Yes, it’s the same for me, he had thought. Jane believed in my books, but she doesn’t believe in what I’m doing now. She fears and dislikes it, really. “Jane doesn’t like my new drawings much,” he said. “Really she doesn’t like anything I’ve done lately.”

“That’s serious.” Delia had stopped smiling. She knew, she told him, how destructive it was to live with someone who didn’t believe in your work. “That’s how it was with my first husband,” she told Alan. “Whenever he talked about my writing it was like frogs croaking in a swamp. He tried to be neutral; he didn’t say much, but once you hear that croaking sound, the echoes of it are with you night and day, dragging you down and down into the mud. You have to snatch up everything and get away before it drives you mad.”

“You’re right,” Alan replied. Another vision had come to him, and when he was back in his own office he began a drawing. Its central feature was the big Victorian sofa in the room across the hall, its cushions holding the imprint of Delia’s body. Her lace shawl was thrown over the back next to the tall open window, and a book lay facedown on the carpet. The sculpture would be mostly in different shades of white and cream, but tinted here and there with a flush of rose-sepia. Sentimental? Yes, perhaps. But he would make it all the same, Alan thought now as he pulled into the snowy parking lot of the drugstore, for love, for Delia.

Twenty minutes later, as he left the store, his mood had darkened to match the weather. He drove to the Center—exceeding the speed limit—and, without stopping to hang his coat under the stairs or wait for the elevator, ascended directly and painfully to Delia’s office. For the first time in months the door was wide open. Delia, in a long pale-gray suede vest and embroidered gray silk skirt, stood gazing out the tall window into the pale-gray sky.
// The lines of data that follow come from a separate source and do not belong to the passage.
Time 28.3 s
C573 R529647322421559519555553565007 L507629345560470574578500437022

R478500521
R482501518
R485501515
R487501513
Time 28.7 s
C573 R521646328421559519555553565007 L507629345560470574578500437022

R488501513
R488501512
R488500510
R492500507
In an uneven, angry voice, he spoke her name.

“Oh, hello,” she murmured, turning.

Alan did not bother with a greeting. “I just saw Lily Unger in the drugstore. She says you’re leaving town forever this weekend.”
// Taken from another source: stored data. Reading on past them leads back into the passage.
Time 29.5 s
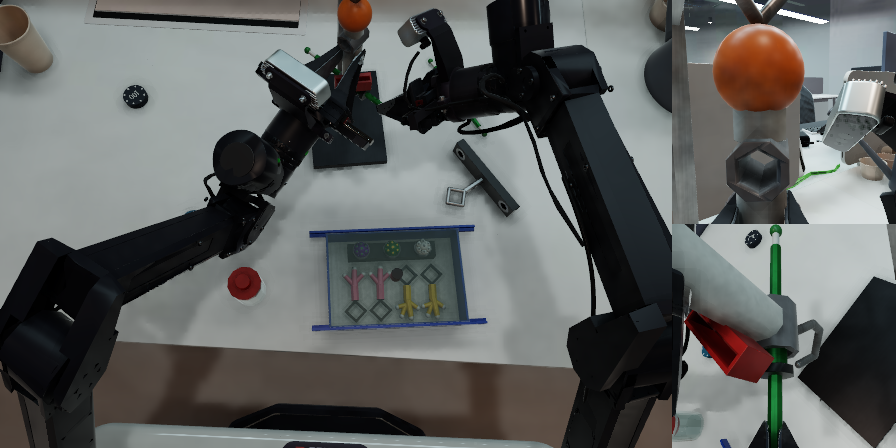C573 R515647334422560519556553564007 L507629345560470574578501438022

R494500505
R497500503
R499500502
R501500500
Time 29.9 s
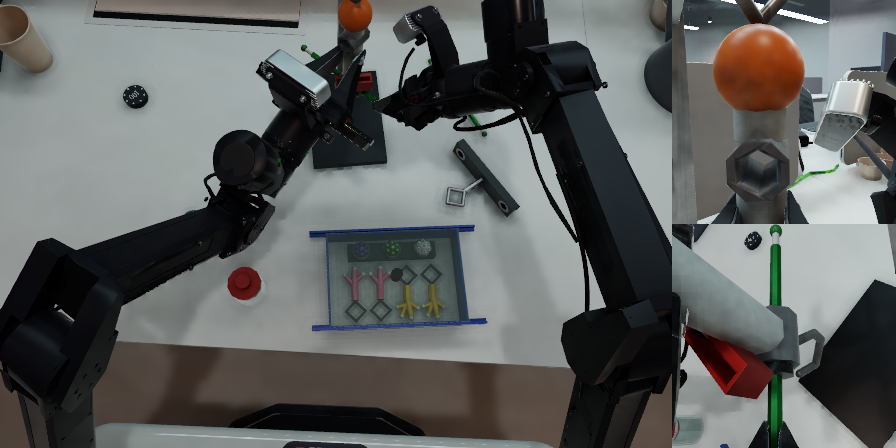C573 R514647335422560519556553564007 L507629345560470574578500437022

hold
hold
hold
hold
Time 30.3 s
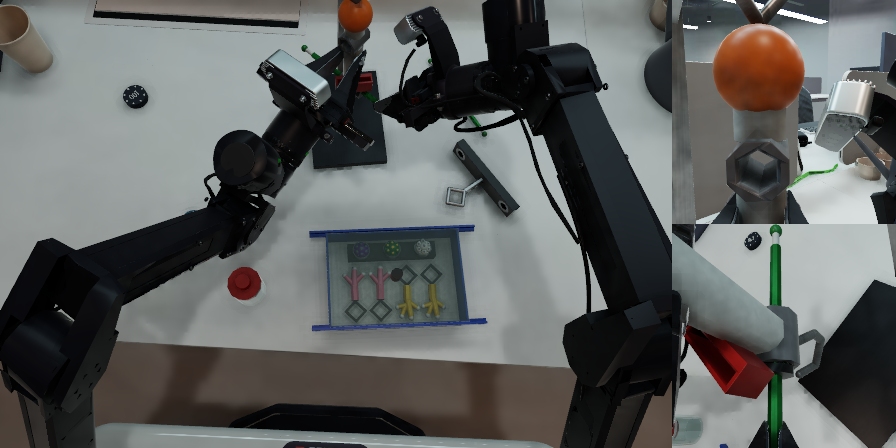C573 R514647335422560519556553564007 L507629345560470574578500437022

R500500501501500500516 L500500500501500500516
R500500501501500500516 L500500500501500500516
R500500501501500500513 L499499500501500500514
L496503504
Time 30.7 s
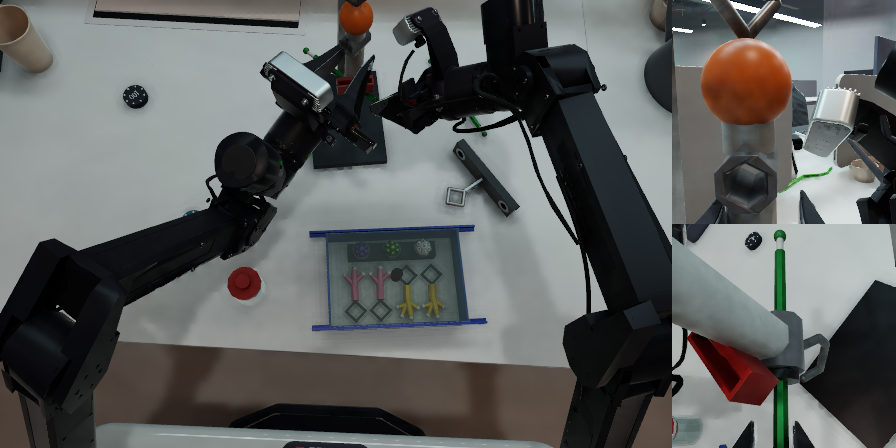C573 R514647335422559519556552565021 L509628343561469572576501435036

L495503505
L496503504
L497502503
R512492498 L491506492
“Mm. Yes,” Delia admitted.

“You never told me.” His tone was harsh, accusing.

“I couldn’t.” She looked at him, smiling softly and regretfully. ‘I promised.”

“Promised whom?” Alan raised his voice.

She did not answer, only continued to smile.
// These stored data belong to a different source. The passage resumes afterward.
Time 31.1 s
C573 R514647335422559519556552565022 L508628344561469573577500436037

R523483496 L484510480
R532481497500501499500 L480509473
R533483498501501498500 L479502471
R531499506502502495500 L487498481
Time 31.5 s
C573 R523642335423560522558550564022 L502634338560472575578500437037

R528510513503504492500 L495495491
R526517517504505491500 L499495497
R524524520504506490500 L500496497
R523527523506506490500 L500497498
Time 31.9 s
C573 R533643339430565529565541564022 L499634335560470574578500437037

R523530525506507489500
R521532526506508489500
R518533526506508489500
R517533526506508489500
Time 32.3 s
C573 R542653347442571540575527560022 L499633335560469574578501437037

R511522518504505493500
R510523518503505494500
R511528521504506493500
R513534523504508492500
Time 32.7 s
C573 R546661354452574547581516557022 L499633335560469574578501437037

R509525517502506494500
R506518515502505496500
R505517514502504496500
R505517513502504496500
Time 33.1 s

“Promised what?” Now he was almost shouting.

“Not to make waves.” Delia made the gesture of waves with one hand. “Just to slip away, without causing anyone any trouble. I wanted so much to call you, but I was afraid.” She took a swaying step toward him.

“Afraid of what?”

“Everything. Everyone.” She came closer. How frail she looks today, almost ill, he thought suddenly. How wide and silver-pale her eyes are, how thick and dark her lashes. “Lily said, if I told anyone, they’d argue and threaten and try to stop me.”

“I wouldn’t—” Alan began, and fell silent, aware that this was what he had been about to do, in any way possible—that he would try even now.

“You don’t really have to leave,” he said, trying to speak calmly, convincingly.

“But I do.” She had reached his side, and gazed up at him, her rosy mouth half open as if for a passionate kiss. “You know how awful it’s been here for me, ever since my reading. I knew what was coming. I asked Henry to explain that there would probably be two or three hundred people. But they wouldn’t listen. Sometimes I think it was deliberate.”

“Yeah,” Alan agreed, realizing that “they” in this context meant Jane.